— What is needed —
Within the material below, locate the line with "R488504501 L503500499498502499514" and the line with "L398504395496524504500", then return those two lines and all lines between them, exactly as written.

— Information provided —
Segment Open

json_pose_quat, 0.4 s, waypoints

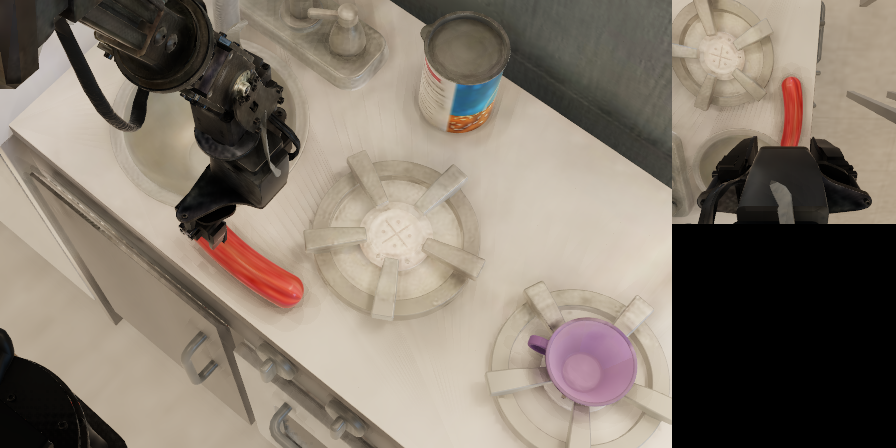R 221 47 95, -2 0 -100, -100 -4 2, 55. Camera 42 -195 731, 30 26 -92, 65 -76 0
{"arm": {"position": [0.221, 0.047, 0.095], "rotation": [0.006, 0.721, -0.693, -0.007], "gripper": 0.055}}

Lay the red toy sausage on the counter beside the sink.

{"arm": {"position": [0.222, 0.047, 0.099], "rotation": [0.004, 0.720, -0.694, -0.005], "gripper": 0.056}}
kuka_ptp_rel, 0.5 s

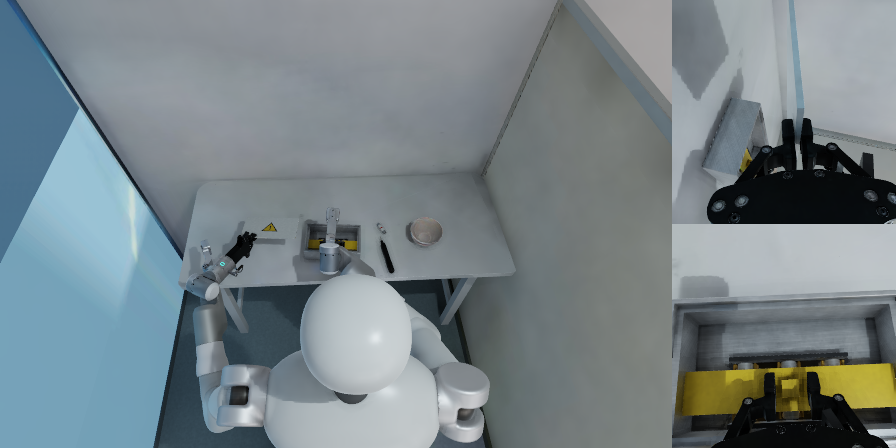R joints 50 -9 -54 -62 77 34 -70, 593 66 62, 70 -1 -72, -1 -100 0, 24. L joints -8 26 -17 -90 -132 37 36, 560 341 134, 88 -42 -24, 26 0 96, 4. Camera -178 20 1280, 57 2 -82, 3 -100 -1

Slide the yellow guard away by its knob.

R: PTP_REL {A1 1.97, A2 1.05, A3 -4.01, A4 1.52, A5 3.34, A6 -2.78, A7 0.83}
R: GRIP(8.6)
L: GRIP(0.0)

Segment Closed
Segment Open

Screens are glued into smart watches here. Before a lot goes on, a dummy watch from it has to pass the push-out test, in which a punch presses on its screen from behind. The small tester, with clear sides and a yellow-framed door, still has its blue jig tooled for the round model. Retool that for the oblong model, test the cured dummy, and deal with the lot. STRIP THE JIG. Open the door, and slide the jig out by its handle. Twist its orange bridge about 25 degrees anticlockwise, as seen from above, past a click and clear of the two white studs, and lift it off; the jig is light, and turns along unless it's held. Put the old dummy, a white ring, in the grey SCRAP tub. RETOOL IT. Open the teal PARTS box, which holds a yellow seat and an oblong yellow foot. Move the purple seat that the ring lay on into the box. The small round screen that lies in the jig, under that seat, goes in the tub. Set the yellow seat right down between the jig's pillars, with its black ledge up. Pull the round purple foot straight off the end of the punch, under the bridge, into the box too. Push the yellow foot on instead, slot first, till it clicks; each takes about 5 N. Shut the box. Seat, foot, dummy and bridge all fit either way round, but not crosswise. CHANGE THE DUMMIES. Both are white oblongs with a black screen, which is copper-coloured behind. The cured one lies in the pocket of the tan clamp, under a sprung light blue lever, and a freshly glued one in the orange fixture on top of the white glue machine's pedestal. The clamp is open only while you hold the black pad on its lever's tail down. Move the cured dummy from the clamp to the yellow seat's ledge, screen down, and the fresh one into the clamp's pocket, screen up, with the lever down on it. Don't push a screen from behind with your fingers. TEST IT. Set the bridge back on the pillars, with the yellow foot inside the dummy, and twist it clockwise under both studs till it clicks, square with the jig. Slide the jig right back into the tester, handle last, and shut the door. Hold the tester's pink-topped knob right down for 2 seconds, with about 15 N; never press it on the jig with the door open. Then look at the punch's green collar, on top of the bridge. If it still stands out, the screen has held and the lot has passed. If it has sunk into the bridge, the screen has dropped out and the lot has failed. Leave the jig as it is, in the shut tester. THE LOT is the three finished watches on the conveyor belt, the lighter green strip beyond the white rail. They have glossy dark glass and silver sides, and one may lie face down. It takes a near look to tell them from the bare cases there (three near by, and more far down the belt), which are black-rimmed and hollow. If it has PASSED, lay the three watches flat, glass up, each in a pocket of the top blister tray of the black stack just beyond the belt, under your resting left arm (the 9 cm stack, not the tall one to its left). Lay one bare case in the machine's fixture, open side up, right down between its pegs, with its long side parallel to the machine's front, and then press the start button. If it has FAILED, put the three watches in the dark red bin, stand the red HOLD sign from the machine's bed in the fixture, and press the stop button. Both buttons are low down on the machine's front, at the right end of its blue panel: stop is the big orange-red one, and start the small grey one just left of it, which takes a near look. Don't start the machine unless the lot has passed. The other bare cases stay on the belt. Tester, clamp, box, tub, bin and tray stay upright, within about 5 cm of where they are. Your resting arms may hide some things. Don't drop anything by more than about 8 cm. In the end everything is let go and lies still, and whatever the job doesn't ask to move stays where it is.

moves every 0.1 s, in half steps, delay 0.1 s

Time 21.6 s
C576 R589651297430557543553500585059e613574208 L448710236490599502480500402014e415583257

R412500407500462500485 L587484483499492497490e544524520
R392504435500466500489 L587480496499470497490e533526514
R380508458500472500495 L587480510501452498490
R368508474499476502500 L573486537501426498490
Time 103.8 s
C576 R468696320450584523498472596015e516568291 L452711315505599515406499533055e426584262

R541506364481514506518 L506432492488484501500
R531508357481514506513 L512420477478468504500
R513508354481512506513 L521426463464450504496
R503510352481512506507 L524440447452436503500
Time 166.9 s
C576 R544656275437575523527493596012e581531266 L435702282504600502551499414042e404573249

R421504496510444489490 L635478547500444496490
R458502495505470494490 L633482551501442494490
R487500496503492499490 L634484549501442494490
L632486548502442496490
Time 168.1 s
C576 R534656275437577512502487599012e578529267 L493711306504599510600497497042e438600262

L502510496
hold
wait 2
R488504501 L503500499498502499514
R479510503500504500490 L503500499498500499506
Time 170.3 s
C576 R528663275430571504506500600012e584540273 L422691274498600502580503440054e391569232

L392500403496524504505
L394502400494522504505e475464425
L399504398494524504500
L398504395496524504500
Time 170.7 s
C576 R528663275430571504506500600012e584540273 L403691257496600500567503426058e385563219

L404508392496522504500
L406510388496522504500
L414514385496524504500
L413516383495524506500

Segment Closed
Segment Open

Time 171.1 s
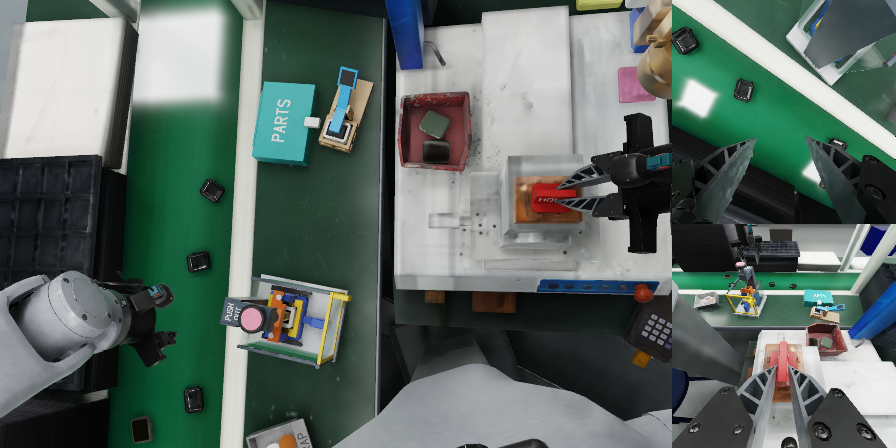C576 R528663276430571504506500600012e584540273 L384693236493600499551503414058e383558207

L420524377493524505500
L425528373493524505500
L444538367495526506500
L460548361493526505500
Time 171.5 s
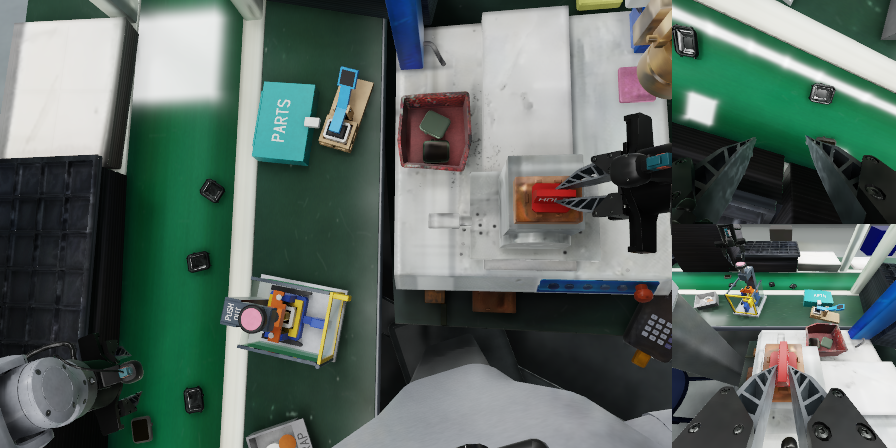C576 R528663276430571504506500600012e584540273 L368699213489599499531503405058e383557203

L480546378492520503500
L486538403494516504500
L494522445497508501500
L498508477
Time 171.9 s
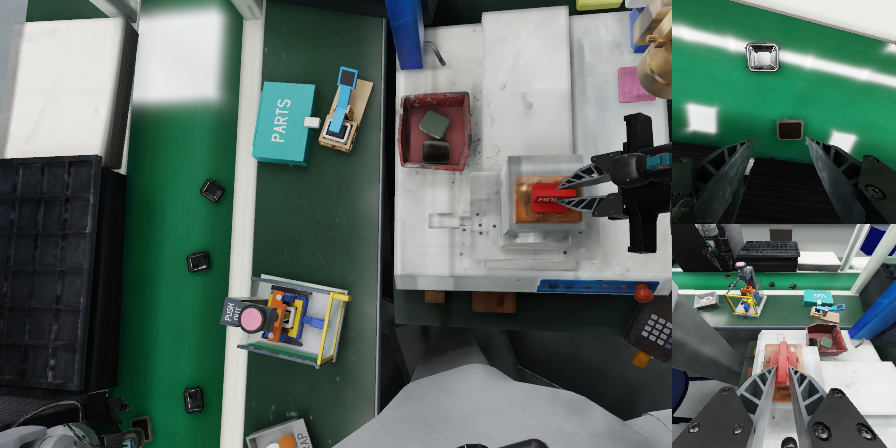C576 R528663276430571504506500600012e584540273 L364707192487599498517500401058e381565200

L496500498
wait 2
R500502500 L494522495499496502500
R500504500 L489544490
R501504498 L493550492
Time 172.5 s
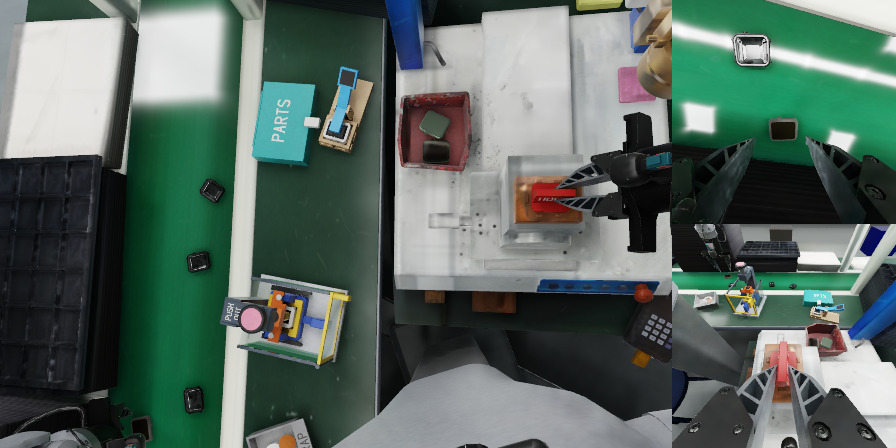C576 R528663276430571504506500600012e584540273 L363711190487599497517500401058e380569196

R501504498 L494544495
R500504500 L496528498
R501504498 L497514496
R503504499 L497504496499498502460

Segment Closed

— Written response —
R488504501 L503500499498502499514
R479510503500504500490 L503500499498500499506
Time 170.3 s
C576 R528663275430571504506500600012e584540273 L422691274498600502580503440054e391569232

L392500403496524504505
L394502400494522504505e475464425
L399504398494524504500
L398504395496524504500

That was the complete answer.